Rhythm disturbances requiring transesophageal pacing can be suspected based on the presence of the following signs in the patient:
- Attacks of sudden rapid heartbeat with rapid pulse (more than 100-120 per minute), also suddenly stopping spontaneously or stopping only after the administration of antiarrhythmic drugs,
- Feelings of irregular heartbeat with a rare pulse (less than 50 per minute),
- Attacks of loss of consciousness that are not associated with neurological problems or with situationally occurring conditions (stuffiness in the room, stress, etc.), but are caused by rhythm disturbances and are called Morgagni-Edams-Stokes attacks (MES episodes).
If a doctor, while examining a patient, hears about the presence of the symptoms described above, then he should think about a more accurate diagnosis of heart rhythm disturbances.
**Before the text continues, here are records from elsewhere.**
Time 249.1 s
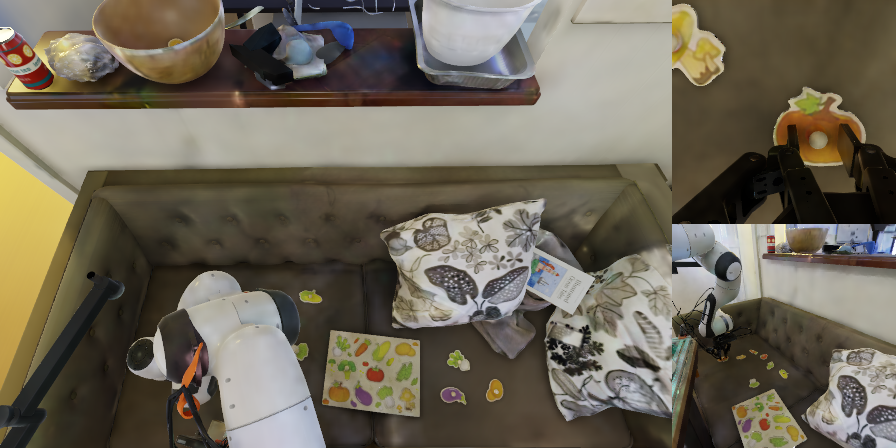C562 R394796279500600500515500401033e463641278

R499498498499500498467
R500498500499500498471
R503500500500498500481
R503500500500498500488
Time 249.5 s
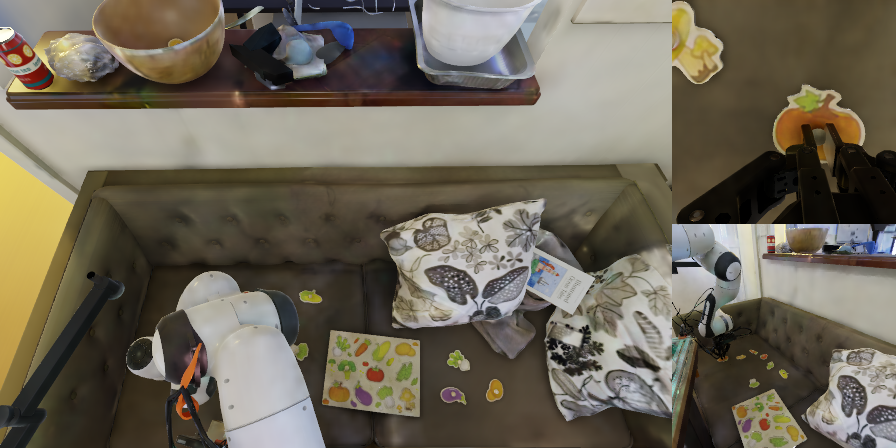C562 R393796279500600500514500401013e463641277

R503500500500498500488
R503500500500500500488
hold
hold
And if the ECG and 24-hour monitor do not reveal any types of arrhythmias, and the patient’s complaints persist, it is necessary to perform TEE. If it was possible to register an arrhythmia on the ECG, for example, a delta wave, characteristic of latent SVC syndrome, the patient should be further examined.
In any case, the need for this technique is determined only by a doctor during an in-person examination of the patient.
1.General information
Electrocardiostimulation (ECS) – conduction of additional, external electrical impulses to the heart muscle. As is known, the rhythmic contractile activity of the myocardium is controlled and controlled in the body by a bioelectrical method, which has made it possible to develop a number of well-known diagnostic, therapeutic and resuscitation methods built precisely on electrophysiological principles.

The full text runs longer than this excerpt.